Это случалось только тогда, когда поэтическая мысль находила в себе смелость и силы повернуться лицом ко всему Космосу мировой культуры – прочь от собственной идеологической провинциальности. Но нечасто кулик воспаряет над трясинкой родного болотца, чтобы лебедем лететь над лугами и горами в сказочное небо баснословной – и европейской, и вместе с тем родной, российской словесности и культуры.
Вторая часть книги С. Воробьёва состоит из двадцати пяти стихотворений.
Начинается она небольшим текстом, в котором состояние души традиционно сравнивается с картиной мира природы, с тьмой за окном и приближением грозы. О душе: «Как будто бурь не зная никогда, / Она опять, как перед первым взлетом, / Страшится не паденья из гнезда, / Но вся в порыве смуты безотчетной». Действие и пейзажность – характерные черты Воробьевской лирики. Пейзаж философичен: «Кто на болотах ищет брода, / Оценит пядь родной земли. / И не сойдет с ума. И в страхе / Не сгинет, проклиная путь…»
И в стихотворении «Воспоминание» поэт тоже осмысляет мир через образы природы, привычными для него средствами.
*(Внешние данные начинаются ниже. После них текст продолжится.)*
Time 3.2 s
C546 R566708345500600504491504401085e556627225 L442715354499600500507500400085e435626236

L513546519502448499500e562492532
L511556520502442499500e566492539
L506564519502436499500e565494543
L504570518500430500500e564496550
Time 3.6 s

Даже танец в «Свадьбе» – «…весь из тьмы и света», крайне общий символический образ. «Пламенные дебри! Темные распадки! / Высоки здесь думы. / Глубоки догадки». Автору не нужны литературная сложность и непривычность, обычно ему достаточно простой просодии, чтобы выразить свою мысль.
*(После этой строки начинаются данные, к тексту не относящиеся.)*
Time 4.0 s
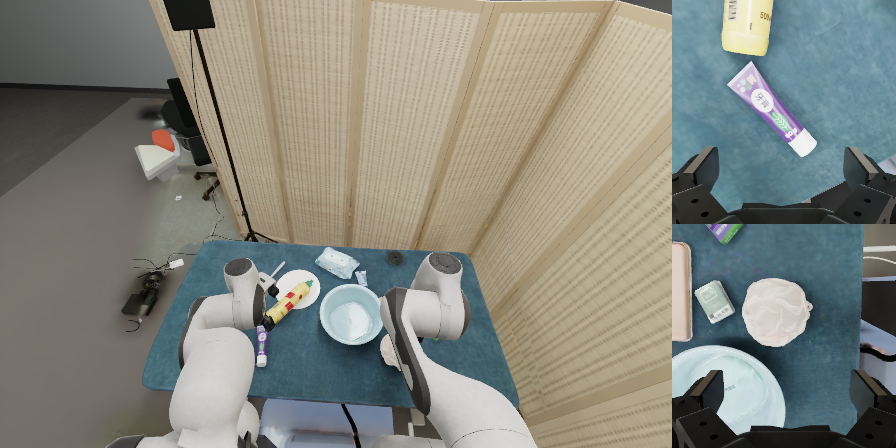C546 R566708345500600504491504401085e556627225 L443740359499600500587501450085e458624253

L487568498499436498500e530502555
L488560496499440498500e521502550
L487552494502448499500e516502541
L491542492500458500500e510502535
«Сквозь чернолесье буерака / За тихой вкрадчивостью шага / Ни зверь, ни птаха не слышны. / Там сон, там дебри им больны…/ Конца б не быть оцепененью, / когда б не близкая зима…/ И в лес стремится человек, / Захваченный преображеньем».
Когда б не рифмы, типа: «лысухе / духа», то слаженность порой достигала бы классического образца. Можно, однако, предположить, что стихи несколько вязнут во вторичной традиционности, повторности. Ощущение, что пейзажность подобного вида уже встречалась и в лучших стихах великих предшественников. Не выручают и стихотворные размеры, интонации, достаточно, впрочем, выверенные.
Уровень – выразительный и содержательный – поэзии С. Воробьева, при всех её достоинствах, в целом далеко не всегда превышает средний показатель.
И виновата в этом не только манера автора, ориентированная в основном на частотность современного ему русского словаря, употребительного в обычном окружении поэта, нацеленном в свою очередь на провинциальный, среднекультурный и привычный уровень массового носителя русского языка.
Скорее здесь ослаблена или слабо задействована другая сторона творческого процесса.
Индивидуализация, дерзновенный личный поиск – оставляют желать большего.
Уровень своего собственного художественного обобщения С. Воробьев не стремится довести до мирового культурного уровня. И это, разумеется, право нашего писателя. Но всё же поэту интересны и дороги особенности окружающего его национального народного быта.
Впрочем, по крайней мере один универсальный, шекспировский вопрос «Быть или не быть» в самом объемном в подборке стихотворении «Чернодушье» С. Воробьев все-таки рассматривает.
И оригинально решает его в пользу самоубийства, оправдывая и противопоставляя последнее – как благородную альтернативу убийству другого, принятому со времён культурного переворота в стране.
Напомним, однако, что с точки зрения религиозно-философской, как и простой арифметики, между убийством и самоубийством существенной разницы нет, в любом случае – умалилось бытие и кого-то не стало. И потом, самоубийство – суть только следствие «узаконенного» убийства… Так что пусть в поэта бросит камень тот, кто не жил в СССР, кто сам без греха.

Таковы «Ночь и выбор» в ней, описанные поэтом С. Воробьёвым.